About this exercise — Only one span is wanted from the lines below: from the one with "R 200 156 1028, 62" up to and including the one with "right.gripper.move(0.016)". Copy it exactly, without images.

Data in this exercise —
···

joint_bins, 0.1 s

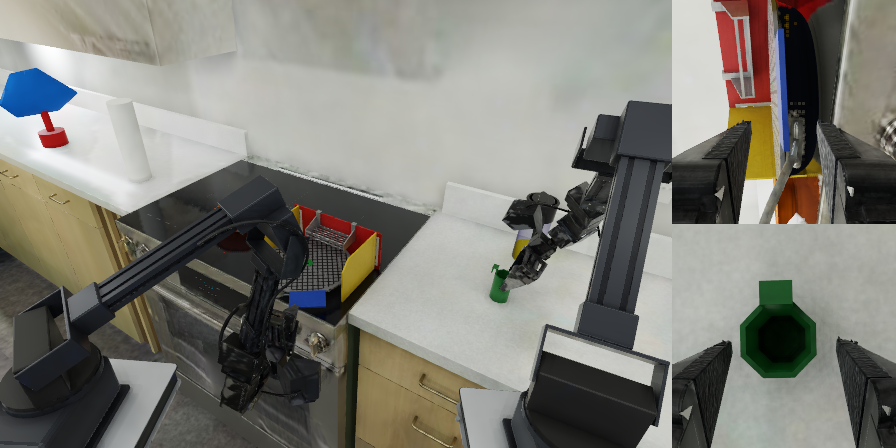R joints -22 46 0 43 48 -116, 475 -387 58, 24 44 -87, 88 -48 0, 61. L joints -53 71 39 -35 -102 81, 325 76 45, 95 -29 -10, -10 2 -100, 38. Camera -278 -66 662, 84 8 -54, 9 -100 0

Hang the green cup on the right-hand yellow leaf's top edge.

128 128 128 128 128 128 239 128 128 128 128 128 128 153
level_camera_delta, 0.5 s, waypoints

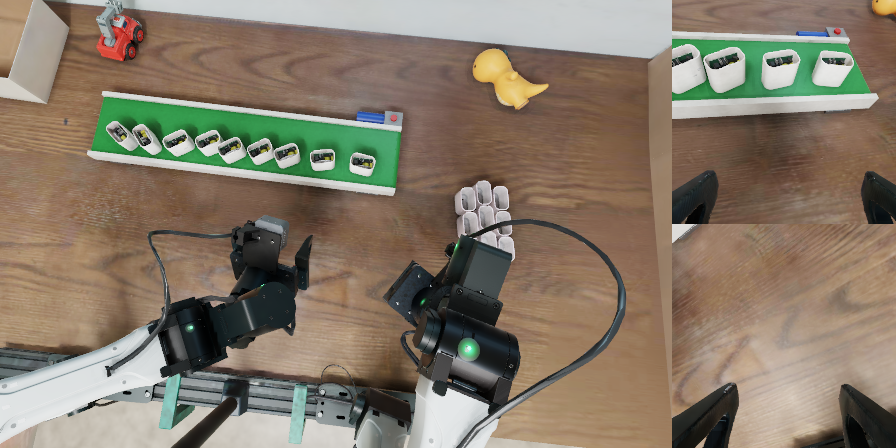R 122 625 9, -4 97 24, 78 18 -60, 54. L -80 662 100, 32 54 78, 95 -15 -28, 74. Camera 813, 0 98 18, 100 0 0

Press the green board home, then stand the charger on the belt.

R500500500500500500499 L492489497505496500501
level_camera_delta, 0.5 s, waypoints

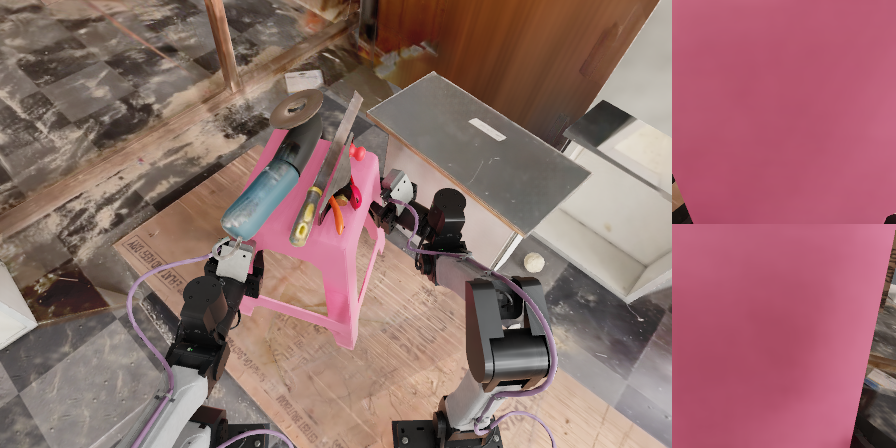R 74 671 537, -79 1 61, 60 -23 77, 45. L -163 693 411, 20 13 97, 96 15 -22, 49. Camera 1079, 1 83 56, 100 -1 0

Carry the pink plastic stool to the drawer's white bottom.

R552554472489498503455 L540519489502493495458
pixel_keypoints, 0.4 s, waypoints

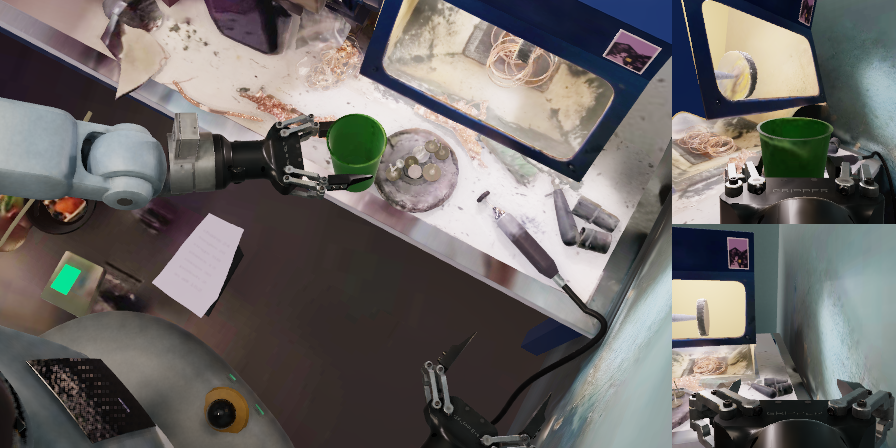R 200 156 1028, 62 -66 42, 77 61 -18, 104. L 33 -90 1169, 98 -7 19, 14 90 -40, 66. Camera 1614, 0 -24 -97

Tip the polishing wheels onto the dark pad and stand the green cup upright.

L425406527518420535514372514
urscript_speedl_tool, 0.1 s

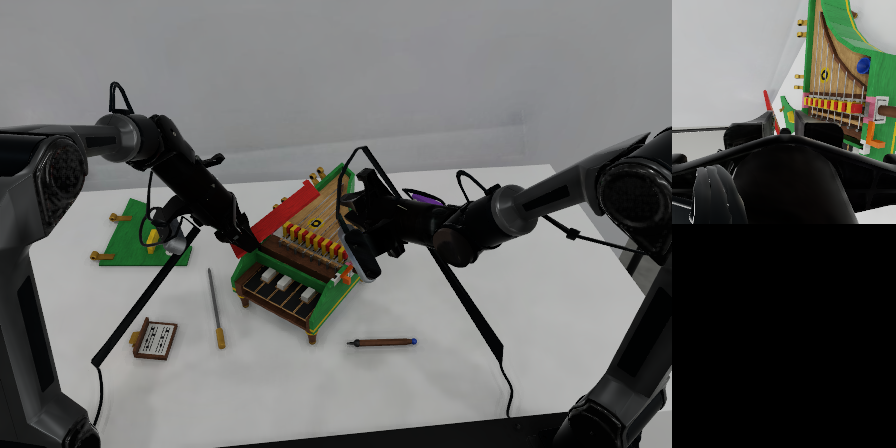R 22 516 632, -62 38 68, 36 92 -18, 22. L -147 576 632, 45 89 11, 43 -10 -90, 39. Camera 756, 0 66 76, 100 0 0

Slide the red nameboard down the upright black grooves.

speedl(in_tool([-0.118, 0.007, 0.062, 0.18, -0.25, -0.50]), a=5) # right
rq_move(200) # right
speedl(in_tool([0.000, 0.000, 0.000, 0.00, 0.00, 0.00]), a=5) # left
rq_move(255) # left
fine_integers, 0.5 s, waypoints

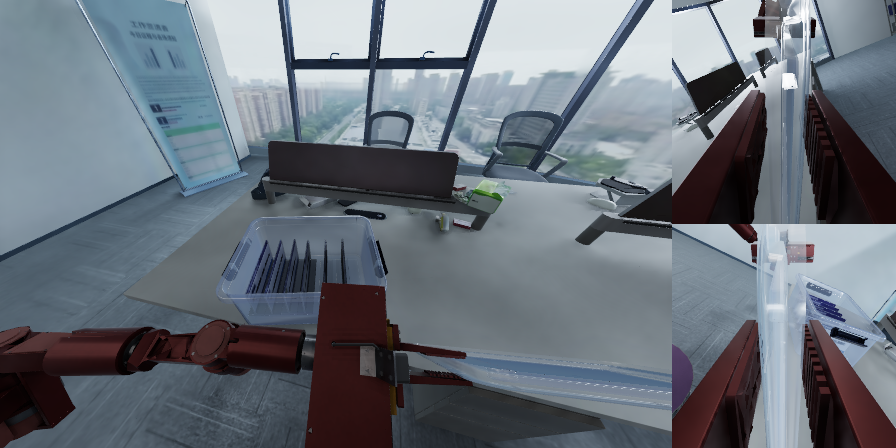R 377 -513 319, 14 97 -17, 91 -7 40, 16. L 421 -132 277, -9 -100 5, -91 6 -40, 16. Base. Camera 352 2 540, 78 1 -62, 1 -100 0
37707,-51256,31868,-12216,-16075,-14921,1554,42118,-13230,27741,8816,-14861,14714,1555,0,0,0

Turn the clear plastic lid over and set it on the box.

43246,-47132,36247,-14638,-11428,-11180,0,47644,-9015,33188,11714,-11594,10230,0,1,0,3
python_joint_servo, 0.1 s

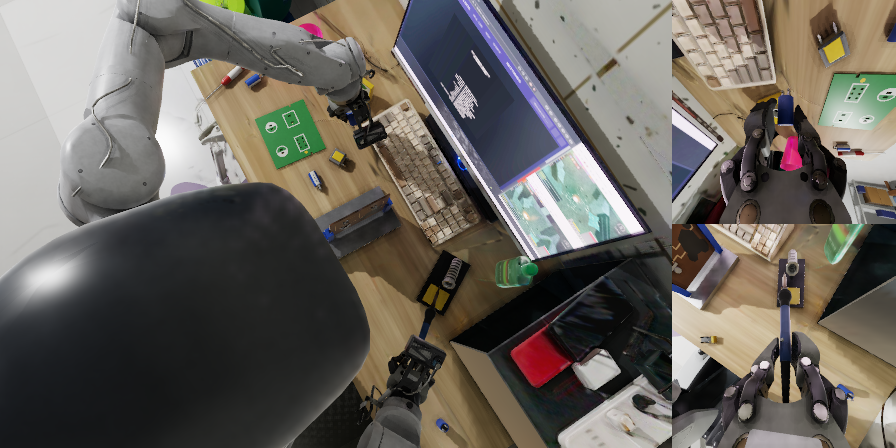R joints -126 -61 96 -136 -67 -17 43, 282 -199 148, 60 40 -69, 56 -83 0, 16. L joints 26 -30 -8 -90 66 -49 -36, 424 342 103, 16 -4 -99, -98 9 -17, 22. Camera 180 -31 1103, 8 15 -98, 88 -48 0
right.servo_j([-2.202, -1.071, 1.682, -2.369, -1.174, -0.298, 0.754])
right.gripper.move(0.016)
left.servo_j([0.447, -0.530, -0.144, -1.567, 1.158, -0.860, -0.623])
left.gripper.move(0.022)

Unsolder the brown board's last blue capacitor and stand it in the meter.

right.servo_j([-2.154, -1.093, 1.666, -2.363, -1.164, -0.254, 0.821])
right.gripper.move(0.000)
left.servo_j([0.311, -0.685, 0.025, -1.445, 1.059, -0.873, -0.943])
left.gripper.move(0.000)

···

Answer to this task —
R 200 156 1028, 62 -66 42, 77 61 -18, 104. L 33 -90 1169, 98 -7 19, 14 90 -40, 66. Camera 1614, 0 -24 -97

Tip the polishing wheels onto the dark pad and stand the green cup upright.

L425406527518420535514372514
urscript_speedl_tool, 0.1 s

R 22 516 632, -62 38 68, 36 92 -18, 22. L -147 576 632, 45 89 11, 43 -10 -90, 39. Camera 756, 0 66 76, 100 0 0

Slide the red nameboard down the upright black grooves.

speedl(in_tool([-0.118, 0.007, 0.062, 0.18, -0.25, -0.50]), a=5) # right
rq_move(200) # right
speedl(in_tool([0.000, 0.000, 0.000, 0.00, 0.00, 0.00]), a=5) # left
rq_move(255) # left
fine_integers, 0.5 s, waypoints

R 377 -513 319, 14 97 -17, 91 -7 40, 16. L 421 -132 277, -9 -100 5, -91 6 -40, 16. Base. Camera 352 2 540, 78 1 -62, 1 -100 0
37707,-51256,31868,-12216,-16075,-14921,1554,42118,-13230,27741,8816,-14861,14714,1555,0,0,0

Turn the clear plastic lid over and set it on the box.

43246,-47132,36247,-14638,-11428,-11180,0,47644,-9015,33188,11714,-11594,10230,0,1,0,3
python_joint_servo, 0.1 s

R joints -126 -61 96 -136 -67 -17 43, 282 -199 148, 60 40 -69, 56 -83 0, 16. L joints 26 -30 -8 -90 66 -49 -36, 424 342 103, 16 -4 -99, -98 9 -17, 22. Camera 180 -31 1103, 8 15 -98, 88 -48 0
right.servo_j([-2.202, -1.071, 1.682, -2.369, -1.174, -0.298, 0.754])
right.gripper.move(0.016)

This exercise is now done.